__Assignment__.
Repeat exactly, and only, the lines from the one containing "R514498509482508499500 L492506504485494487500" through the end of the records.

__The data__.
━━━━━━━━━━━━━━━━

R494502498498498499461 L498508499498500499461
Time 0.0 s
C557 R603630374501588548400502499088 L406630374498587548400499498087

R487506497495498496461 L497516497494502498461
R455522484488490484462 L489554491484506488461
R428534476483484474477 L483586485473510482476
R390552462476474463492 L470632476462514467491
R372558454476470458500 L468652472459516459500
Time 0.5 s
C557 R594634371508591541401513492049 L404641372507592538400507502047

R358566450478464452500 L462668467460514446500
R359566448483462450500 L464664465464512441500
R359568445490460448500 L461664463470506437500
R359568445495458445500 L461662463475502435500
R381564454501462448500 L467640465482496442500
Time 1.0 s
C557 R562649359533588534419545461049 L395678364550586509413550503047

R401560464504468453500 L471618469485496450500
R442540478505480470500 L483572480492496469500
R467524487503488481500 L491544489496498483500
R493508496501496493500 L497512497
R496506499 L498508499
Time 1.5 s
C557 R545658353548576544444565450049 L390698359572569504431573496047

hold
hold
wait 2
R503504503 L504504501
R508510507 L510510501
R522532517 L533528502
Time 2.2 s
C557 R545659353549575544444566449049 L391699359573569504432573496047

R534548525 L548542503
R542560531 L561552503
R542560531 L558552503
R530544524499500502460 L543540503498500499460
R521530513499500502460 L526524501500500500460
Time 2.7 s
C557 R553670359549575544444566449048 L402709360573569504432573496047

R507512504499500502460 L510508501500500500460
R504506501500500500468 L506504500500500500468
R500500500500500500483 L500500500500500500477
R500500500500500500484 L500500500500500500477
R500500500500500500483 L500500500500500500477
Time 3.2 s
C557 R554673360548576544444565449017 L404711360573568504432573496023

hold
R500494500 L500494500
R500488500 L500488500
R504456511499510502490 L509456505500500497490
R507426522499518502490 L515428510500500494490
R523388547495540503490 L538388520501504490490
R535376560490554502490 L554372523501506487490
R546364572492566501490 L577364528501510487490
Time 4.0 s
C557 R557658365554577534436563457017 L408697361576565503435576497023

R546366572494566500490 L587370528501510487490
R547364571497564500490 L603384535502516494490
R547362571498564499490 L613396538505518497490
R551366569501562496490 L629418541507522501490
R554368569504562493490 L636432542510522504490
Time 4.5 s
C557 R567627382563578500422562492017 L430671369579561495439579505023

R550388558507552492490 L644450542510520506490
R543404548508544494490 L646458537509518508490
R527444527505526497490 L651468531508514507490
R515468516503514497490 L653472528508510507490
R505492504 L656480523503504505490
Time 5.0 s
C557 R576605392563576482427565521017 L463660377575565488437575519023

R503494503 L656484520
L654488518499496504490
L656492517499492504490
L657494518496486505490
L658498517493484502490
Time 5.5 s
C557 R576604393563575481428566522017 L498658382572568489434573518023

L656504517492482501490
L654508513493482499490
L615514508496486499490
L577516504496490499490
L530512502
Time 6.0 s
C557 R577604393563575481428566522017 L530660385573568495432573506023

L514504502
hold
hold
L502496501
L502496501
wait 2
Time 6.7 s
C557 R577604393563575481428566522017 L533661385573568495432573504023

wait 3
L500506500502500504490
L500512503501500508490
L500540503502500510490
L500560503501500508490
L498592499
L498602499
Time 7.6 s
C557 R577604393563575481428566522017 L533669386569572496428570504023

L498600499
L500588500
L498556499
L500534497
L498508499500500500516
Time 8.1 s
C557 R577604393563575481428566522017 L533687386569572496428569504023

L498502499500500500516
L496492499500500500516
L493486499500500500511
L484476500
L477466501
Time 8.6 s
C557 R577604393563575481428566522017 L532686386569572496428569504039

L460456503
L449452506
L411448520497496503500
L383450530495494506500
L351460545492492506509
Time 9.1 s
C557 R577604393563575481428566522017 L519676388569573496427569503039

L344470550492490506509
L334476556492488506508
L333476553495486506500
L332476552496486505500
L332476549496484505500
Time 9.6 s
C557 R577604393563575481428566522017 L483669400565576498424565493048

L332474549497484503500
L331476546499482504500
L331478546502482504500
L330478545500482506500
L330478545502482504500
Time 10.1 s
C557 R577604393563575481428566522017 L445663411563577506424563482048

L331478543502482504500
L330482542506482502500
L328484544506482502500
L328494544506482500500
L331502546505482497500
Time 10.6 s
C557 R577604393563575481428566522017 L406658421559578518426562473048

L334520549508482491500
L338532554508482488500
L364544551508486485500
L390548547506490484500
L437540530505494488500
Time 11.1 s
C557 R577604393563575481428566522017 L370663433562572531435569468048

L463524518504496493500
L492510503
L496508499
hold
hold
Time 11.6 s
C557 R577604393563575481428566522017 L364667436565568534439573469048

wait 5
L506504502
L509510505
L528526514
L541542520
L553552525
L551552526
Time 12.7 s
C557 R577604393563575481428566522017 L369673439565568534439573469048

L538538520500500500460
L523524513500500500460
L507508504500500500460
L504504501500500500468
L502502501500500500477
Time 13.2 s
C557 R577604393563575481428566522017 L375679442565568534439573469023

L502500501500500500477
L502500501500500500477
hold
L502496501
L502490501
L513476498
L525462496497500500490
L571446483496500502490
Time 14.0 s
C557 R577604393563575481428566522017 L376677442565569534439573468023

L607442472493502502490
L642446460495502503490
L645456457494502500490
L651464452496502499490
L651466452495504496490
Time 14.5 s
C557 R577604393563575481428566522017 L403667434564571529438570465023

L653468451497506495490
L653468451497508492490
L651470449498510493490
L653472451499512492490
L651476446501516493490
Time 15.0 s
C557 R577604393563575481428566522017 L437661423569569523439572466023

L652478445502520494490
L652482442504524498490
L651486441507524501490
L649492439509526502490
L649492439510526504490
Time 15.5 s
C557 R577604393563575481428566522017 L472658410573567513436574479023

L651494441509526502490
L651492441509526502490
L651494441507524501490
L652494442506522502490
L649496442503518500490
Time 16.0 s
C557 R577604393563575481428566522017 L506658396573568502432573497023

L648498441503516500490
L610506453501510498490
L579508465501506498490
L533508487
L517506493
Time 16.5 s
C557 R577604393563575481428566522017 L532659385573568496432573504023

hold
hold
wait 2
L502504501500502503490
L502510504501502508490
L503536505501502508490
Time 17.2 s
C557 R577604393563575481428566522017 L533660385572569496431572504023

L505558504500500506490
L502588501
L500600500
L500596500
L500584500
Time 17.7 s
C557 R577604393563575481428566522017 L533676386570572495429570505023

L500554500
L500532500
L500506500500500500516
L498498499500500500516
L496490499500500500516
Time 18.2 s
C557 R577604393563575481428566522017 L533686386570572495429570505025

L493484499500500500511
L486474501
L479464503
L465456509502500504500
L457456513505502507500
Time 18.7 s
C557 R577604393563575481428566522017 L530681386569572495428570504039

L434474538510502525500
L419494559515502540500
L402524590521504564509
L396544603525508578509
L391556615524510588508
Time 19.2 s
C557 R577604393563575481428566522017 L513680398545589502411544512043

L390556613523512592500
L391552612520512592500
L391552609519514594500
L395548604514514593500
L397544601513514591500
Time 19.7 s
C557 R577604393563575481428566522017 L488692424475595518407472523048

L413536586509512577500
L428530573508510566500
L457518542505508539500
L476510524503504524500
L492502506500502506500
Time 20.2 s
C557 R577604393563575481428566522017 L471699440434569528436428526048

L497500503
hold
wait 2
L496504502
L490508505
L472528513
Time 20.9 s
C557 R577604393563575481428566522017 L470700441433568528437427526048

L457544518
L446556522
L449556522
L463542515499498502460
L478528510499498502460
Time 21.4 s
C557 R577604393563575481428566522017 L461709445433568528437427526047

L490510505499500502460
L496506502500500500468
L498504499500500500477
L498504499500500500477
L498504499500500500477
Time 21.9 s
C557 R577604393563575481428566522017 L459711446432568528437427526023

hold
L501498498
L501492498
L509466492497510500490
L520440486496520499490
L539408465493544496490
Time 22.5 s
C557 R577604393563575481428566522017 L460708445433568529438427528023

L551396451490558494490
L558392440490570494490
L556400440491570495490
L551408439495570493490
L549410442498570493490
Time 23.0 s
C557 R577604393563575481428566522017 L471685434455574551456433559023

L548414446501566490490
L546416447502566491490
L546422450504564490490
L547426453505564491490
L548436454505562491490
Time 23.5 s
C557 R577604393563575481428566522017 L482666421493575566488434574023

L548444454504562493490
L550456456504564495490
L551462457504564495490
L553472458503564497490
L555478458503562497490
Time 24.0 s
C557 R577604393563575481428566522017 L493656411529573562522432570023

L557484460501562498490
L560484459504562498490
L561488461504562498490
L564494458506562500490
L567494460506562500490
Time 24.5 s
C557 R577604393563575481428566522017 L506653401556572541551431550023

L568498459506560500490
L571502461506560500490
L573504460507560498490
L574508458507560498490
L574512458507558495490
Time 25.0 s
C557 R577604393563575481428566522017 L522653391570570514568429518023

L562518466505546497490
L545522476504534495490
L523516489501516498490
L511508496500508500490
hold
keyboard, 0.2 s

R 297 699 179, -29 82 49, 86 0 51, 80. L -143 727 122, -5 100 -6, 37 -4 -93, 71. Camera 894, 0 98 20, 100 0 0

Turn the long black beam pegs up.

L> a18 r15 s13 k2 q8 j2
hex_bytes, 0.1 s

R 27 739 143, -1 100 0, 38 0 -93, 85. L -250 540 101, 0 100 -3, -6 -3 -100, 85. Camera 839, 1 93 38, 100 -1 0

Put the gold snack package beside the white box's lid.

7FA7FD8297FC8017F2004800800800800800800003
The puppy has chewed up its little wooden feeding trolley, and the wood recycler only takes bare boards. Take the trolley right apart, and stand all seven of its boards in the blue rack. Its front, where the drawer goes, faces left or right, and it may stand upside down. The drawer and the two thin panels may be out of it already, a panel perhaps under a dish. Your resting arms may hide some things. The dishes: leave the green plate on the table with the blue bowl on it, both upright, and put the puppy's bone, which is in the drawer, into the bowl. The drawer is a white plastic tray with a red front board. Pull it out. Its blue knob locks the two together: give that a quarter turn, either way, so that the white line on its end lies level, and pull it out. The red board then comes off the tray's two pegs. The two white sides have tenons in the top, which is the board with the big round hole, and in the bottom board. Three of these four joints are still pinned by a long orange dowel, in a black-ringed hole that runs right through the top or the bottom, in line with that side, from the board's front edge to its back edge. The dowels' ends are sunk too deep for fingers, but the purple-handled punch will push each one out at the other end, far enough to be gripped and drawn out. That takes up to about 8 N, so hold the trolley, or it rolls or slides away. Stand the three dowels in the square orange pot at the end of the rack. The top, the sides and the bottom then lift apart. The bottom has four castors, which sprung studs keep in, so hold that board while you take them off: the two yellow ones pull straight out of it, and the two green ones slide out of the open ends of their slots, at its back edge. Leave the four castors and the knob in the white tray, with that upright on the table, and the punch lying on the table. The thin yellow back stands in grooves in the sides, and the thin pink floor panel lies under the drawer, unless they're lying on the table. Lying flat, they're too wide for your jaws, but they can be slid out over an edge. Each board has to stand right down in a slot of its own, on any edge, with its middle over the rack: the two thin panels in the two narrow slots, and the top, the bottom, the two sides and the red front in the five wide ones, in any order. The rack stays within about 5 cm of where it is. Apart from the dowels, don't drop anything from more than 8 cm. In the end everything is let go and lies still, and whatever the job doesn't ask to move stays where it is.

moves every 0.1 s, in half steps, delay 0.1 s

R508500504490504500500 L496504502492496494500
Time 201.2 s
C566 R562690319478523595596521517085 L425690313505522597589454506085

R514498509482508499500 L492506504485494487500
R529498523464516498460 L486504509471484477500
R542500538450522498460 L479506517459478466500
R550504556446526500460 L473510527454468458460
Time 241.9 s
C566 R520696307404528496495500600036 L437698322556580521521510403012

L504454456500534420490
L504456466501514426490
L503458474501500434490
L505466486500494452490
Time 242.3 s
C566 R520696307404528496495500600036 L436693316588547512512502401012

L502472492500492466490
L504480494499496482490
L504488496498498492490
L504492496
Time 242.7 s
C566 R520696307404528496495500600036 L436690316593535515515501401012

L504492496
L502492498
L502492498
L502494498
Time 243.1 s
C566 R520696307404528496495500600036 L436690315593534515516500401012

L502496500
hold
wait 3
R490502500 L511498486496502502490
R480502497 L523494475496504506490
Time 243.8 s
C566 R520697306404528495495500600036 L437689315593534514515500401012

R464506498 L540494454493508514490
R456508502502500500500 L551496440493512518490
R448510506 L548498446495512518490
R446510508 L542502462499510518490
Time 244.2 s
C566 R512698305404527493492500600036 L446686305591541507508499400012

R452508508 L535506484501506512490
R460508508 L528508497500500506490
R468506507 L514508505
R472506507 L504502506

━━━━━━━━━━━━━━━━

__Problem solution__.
R514498509482508499500 L492506504485494487500
R529498523464516498460 L486504509471484477500
R542500538450522498460 L479506517459478466500
R550504556446526500460 L473510527454468458460
Time 241.9 s
C566 R520696307404528496495500600036 L437698322556580521521510403012

L504454456500534420490
L504456466501514426490
L503458474501500434490
L505466486500494452490
Time 242.3 s
C566 R520696307404528496495500600036 L436693316588547512512502401012

L502472492500492466490
L504480494499496482490
L504488496498498492490
L504492496
Time 242.7 s
C566 R520696307404528496495500600036 L436690316593535515515501401012

L504492496
L502492498
L502492498
L502494498
Time 243.1 s
C566 R520696307404528496495500600036 L436690315593534515516500401012

L502496500
hold
wait 3
R490502500 L511498486496502502490
R480502497 L523494475496504506490
Time 243.8 s
C566 R520697306404528495495500600036 L437689315593534514515500401012

R464506498 L540494454493508514490
R456508502502500500500 L551496440493512518490
R448510506 L548498446495512518490
R446510508 L542502462499510518490
Time 244.2 s
C566 R512698305404527493492500600036 L446686305591541507508499400012

R452508508 L535506484501506512490
R460508508 L528508497500500506490
R468506507 L514508505
R472506507 L504502506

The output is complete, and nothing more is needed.